Connecticut shooter hit hard by parents’ divorce, called withdrawn but not ‘threatening’
By The Washington Post
Published: Friday, December 14, 2012, 10:10 p.m.
Updated: Saturday, December 15, 2012
Adam Lanza was his name.
Adam P. Lanza, 20, obscure in life, infamous in death.
A really rambunctious kid, as one former neighbor in Newtown, Conn., recalled him, adding that he was on medications. He was a son of an accountant and a teacher.
He will long be remembered.
On Friday morning, police say, he shot and killed his mother in their home. And then, carrying firearms and an abundance of ammunition, he drove to Newtown's Sandy Hook Elementary School and started shooting. By the time he turned one of the guns on himself, police say, he had killed 20 children, many of them kindergartners, and six more adults.
Adam Peter Lanza — a new addition to a dreadful list, the roster of mass murderers who targeted students: Seung Hui Cho at Virginia Tech (32 dead), Eric Harris and Dylan Klebold at Columbine High in Colorado (13 dead), Charles Robert IV at a little Amish schoolhouse in Pennsylvania (five dead). The litany of massacres goes on.
As scores of investigators worked to piece together what happened at the school and why, the barest details of Lanza's life began to emerge.
His parents, Nancy and Peter Lanza, separated about a decade ago, and his mother, a kindergarten teacher at Sandy Hook, remained in the family's home with her sons, Adam and Ryan Lanza, according Ryan Kraft, now 25, who was a neighbor.
The separation hit the children hard, Kraft recalled.
When Nancy Lanza would go out to dinner with friends, she sometimes relied on Kraft to watch Adam Lanza, who was too boisterous for Ryan Lanza to manage.
“He would have tantrums,” Kraft said. “They were much more than the average kid.”
Yet he was not prone to violence, Kraft said.
“The kids seemed really depressed” by the breakup, Kraft said of the Lanza brothers.
Ryan Lanza, 24, now lives in Hoboken, N.J. He was questioned by police, but law enforcement officials said he is not suspected of having anything to do with the shootings.
For several hours, authorities and the news media misidentified the shooter as Ryan Lanza, who, like his father, is an accountant, a law enforcement official said.
The Wall Street Journal quoted a friend of Ryan Lanza's as saying that Lanza works for Ernst & Young. “He ⅛is⅜ a little shy, but very nice and sweet,” the friend, Katie Colaneri, 24, of Hoboken, told the Journal.
Nancy Lanza put the best face possible on her domestic troubles, the former neighbor said.
“Nancy was really pleasant,” Kraft said. “She would come by the house and have a glass of wine with my mom.”
The divorce was finalized in 2009, according to court records.
Beth Israel, who lived for a time on the same street as the Lanzas, recalled Adam Lanza as withdrawn but not threatening.
“Overall, I would just call him a socially awkward kid, I don't know, shy and quiet.
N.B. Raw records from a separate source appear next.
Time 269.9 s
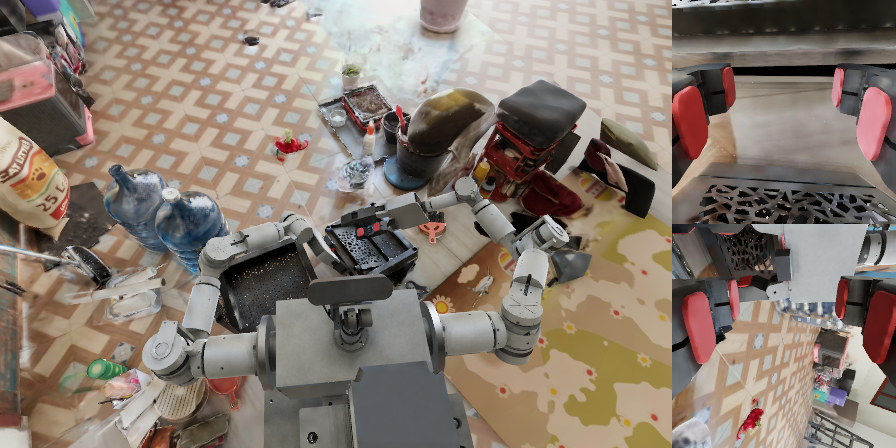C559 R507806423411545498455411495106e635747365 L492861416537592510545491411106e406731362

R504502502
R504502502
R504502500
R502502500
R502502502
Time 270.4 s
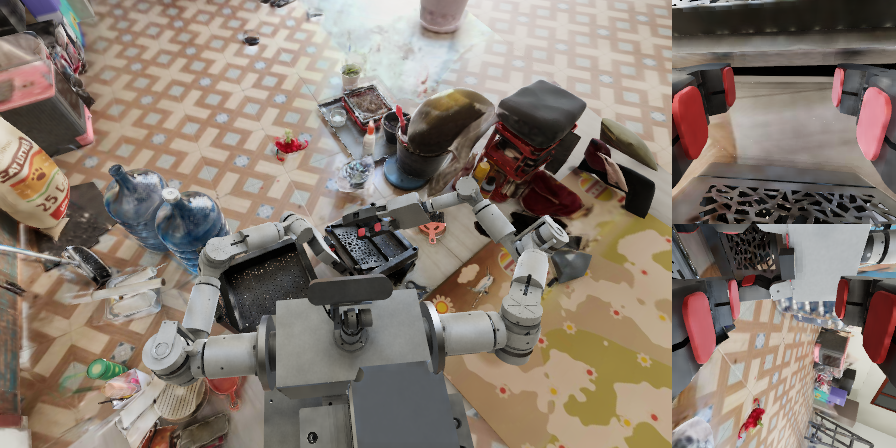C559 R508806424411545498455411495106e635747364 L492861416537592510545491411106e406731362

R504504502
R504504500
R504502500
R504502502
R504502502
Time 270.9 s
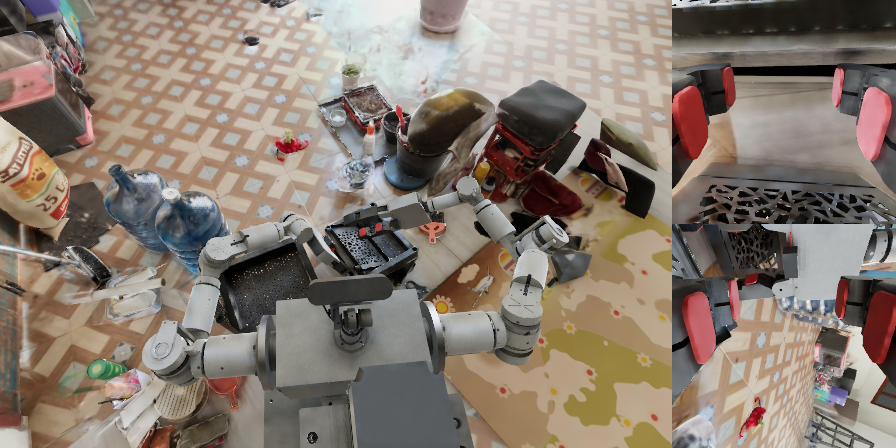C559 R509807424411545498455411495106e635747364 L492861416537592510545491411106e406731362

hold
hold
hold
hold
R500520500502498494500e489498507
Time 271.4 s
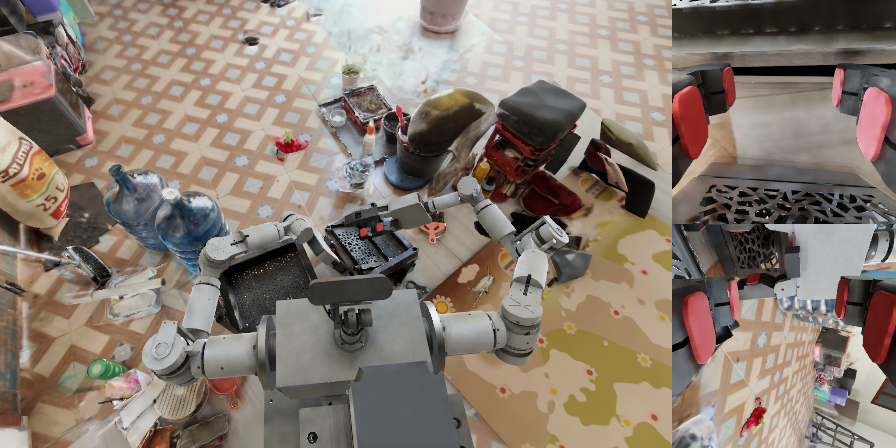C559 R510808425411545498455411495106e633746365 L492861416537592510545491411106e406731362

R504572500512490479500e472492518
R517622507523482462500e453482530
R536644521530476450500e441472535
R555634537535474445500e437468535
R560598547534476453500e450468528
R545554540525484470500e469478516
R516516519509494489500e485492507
Didn't really look you in the eye,” Israel said on Friday. “Just kind of a weird kid, maybe. I can't tell you any specific incidents why ⅛I thought so.”
A law enforcement official —who, like others, spoke on the condition of anonymity because the investigation is far from finished — said Adam Lanza fatally shot his mother in her home, then drove in her car to the school where she worked.
He had two semi-automatic pistols and a .223-caliber rifle, law enforcement officials said. He apparently used only the handguns, which were later found in the school. The rifle was found in the vehicle.
Peter Lanza, a vice president and tax specialist at GE Energy Financial Services, has remarried and lives in Stamford, Conn., according to The Stamford Advocate. When he arrived home on Friday, the newspaper reported, he appeared “surprised and horrified” and declined to comment on the mass shooting.